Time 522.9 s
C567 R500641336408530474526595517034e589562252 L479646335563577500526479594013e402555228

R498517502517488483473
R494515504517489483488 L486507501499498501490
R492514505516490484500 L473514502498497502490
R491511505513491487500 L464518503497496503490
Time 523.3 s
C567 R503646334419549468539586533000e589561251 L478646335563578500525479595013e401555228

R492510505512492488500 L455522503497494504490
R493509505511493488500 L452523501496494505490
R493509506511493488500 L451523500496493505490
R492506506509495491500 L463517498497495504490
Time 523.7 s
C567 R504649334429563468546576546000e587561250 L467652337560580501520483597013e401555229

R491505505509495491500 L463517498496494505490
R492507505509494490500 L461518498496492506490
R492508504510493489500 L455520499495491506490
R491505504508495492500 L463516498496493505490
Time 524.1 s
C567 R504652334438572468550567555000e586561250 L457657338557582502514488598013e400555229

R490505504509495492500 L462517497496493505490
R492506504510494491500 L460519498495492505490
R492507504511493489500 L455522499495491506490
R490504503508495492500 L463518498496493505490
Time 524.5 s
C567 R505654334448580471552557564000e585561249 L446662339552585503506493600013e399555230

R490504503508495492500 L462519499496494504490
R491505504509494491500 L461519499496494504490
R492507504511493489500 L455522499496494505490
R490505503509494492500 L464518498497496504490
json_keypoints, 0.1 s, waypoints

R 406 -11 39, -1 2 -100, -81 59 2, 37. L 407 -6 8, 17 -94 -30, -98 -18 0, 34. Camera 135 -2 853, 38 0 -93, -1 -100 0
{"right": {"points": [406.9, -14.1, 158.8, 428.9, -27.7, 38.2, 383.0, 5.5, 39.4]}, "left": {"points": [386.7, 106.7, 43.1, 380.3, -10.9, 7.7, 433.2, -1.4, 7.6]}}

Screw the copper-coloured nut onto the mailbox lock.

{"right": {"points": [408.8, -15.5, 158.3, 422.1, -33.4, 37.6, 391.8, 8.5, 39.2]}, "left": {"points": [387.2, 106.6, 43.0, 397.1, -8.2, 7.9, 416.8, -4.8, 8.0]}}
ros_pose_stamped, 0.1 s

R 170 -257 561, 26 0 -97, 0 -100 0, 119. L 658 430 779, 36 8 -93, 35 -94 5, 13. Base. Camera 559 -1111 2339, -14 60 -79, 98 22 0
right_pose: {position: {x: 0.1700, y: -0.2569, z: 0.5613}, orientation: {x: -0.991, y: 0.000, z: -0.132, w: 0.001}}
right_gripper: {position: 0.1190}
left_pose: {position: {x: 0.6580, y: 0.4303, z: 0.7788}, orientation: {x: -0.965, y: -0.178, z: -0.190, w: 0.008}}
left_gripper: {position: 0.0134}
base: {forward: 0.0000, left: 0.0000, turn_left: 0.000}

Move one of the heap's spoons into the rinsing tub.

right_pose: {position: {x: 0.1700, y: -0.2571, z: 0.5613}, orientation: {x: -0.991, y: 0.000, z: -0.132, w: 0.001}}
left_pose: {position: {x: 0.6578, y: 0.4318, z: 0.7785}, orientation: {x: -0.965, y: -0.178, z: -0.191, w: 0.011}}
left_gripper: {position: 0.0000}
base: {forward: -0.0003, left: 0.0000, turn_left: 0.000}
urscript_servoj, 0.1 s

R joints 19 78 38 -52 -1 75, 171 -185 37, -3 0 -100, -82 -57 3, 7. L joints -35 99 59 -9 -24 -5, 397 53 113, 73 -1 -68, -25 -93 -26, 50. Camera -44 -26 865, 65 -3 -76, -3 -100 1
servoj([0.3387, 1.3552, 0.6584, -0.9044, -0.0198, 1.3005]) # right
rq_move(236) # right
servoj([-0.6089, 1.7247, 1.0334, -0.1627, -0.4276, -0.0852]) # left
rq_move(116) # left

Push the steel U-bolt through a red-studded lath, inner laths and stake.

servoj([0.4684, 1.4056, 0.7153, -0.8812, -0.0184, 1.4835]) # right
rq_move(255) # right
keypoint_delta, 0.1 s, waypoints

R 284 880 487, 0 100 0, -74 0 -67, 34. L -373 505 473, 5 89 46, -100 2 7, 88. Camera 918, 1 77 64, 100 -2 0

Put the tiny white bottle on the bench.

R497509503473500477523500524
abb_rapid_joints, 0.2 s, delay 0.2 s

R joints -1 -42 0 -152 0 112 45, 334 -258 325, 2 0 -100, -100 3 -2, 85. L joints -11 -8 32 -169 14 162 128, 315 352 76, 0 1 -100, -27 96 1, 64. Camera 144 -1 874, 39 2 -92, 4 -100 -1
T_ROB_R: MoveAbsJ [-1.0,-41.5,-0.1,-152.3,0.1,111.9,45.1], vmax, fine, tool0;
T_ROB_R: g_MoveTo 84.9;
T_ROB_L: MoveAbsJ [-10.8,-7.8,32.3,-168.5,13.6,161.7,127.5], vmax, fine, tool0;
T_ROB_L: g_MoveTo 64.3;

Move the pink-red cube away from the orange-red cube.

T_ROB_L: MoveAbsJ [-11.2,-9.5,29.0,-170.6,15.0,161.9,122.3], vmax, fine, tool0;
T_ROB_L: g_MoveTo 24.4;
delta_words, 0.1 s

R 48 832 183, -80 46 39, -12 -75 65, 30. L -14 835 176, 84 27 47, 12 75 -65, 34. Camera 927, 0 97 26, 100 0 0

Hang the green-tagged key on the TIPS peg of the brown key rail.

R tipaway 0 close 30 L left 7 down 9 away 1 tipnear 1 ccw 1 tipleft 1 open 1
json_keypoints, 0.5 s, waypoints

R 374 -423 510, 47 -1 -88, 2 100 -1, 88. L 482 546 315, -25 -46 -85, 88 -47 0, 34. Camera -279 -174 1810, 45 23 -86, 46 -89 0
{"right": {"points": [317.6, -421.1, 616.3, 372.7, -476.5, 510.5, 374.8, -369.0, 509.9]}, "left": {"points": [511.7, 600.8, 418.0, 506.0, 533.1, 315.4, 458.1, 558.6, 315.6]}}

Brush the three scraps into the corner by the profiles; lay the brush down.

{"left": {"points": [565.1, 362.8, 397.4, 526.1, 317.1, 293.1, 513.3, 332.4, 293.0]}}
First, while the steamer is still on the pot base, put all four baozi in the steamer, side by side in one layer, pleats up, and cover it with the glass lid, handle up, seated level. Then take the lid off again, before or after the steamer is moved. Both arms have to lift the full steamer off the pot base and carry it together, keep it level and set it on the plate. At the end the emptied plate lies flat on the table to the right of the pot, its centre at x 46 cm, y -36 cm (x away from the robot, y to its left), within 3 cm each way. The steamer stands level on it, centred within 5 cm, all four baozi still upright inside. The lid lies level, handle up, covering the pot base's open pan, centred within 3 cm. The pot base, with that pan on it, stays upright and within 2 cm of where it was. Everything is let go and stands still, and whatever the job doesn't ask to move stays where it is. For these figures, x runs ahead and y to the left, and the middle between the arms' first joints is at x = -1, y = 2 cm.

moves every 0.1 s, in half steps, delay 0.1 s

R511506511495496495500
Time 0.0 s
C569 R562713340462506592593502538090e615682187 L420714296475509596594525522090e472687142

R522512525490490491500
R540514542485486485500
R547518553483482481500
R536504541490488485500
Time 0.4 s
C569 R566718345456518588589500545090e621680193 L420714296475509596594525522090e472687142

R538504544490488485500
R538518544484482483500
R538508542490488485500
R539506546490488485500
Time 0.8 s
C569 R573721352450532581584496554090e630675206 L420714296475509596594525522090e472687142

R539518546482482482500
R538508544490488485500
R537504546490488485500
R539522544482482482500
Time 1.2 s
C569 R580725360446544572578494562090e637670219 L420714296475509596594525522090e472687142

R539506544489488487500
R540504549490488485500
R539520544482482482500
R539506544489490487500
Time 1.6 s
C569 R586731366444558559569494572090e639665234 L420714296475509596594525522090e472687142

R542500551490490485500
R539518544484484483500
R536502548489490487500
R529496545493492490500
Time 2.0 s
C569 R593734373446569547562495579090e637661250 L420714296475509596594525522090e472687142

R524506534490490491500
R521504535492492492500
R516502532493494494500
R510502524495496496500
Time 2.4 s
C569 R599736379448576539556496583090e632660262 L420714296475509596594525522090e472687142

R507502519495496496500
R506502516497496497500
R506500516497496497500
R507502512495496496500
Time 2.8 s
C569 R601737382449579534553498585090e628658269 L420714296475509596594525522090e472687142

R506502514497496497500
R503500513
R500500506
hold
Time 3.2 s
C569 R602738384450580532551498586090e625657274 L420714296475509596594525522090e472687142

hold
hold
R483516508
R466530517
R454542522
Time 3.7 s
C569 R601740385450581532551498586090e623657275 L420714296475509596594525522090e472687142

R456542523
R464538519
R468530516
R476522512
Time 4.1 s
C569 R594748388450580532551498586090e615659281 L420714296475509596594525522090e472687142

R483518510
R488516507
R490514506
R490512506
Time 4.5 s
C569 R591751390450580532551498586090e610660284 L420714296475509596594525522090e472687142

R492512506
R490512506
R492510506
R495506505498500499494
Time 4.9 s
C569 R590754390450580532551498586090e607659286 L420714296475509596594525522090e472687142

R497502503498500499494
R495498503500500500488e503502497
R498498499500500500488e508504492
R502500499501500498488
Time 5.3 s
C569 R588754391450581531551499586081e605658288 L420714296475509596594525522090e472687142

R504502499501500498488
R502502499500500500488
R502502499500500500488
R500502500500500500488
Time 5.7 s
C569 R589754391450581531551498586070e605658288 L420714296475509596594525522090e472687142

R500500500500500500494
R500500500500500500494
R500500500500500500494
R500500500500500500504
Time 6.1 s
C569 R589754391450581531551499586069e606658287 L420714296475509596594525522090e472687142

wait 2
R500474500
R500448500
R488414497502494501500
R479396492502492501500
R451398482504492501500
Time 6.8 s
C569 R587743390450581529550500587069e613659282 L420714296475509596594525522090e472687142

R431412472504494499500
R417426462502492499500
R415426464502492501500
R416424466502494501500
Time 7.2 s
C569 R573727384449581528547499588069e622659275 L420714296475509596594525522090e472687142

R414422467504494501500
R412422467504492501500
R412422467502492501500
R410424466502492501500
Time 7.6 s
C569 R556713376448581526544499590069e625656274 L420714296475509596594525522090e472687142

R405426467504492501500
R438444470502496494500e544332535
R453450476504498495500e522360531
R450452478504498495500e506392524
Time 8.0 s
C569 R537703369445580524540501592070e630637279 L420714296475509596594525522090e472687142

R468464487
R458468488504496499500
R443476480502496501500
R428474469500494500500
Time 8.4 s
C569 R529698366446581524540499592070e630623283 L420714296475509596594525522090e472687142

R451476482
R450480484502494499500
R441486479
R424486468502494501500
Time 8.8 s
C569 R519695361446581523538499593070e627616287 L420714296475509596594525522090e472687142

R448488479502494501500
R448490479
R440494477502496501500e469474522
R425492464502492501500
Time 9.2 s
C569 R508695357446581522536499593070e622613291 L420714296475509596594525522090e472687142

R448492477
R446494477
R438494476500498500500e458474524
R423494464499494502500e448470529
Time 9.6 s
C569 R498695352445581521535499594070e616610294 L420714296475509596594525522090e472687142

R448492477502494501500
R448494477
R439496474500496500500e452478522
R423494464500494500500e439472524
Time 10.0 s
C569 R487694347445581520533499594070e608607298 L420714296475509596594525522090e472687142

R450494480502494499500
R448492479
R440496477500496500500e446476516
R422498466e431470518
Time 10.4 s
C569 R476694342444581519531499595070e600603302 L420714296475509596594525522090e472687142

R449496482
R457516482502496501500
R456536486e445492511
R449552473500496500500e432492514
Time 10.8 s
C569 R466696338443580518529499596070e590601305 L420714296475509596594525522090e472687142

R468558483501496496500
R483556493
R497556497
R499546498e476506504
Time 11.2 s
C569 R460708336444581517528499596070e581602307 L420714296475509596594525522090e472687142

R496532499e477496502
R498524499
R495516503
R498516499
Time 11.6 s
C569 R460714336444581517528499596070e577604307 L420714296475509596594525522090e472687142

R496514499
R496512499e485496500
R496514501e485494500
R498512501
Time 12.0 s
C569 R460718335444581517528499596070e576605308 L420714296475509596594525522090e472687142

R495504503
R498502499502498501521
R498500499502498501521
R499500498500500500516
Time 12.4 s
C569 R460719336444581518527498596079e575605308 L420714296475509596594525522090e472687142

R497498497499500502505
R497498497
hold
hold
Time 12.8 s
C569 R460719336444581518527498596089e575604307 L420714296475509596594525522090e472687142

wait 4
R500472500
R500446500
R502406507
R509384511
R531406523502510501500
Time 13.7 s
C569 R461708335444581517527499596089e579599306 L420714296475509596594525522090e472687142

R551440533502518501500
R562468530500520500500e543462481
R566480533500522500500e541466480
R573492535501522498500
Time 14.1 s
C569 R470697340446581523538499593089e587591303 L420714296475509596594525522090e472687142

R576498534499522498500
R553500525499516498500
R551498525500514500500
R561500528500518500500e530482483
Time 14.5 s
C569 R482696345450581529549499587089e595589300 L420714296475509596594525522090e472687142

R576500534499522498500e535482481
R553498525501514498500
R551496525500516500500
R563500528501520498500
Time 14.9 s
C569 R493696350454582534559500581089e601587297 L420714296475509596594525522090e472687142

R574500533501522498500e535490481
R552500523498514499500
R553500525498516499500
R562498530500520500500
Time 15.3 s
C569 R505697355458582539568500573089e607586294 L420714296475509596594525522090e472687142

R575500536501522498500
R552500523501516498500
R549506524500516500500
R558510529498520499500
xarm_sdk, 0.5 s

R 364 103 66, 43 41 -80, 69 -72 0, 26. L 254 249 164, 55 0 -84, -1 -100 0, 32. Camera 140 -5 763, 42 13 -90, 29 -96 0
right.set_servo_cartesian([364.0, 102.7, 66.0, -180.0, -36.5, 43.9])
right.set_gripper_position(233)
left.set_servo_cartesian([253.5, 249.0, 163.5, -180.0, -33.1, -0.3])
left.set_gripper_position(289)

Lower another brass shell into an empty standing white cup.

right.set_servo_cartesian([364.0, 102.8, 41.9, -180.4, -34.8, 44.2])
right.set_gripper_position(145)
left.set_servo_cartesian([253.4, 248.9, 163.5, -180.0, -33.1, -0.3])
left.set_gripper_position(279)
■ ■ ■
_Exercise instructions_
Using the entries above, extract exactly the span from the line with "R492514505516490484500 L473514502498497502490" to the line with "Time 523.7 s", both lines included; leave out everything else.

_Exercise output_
R492514505516490484500 L473514502498497502490
R491511505513491487500 L464518503497496503490
Time 523.3 s
C567 R503646334419549468539586533000e589561251 L478646335563578500525479595013e401555228

R492510505512492488500 L455522503497494504490
R493509505511493488500 L452523501496494505490
R493509506511493488500 L451523500496493505490
R492506506509495491500 L463517498497495504490
Time 523.7 s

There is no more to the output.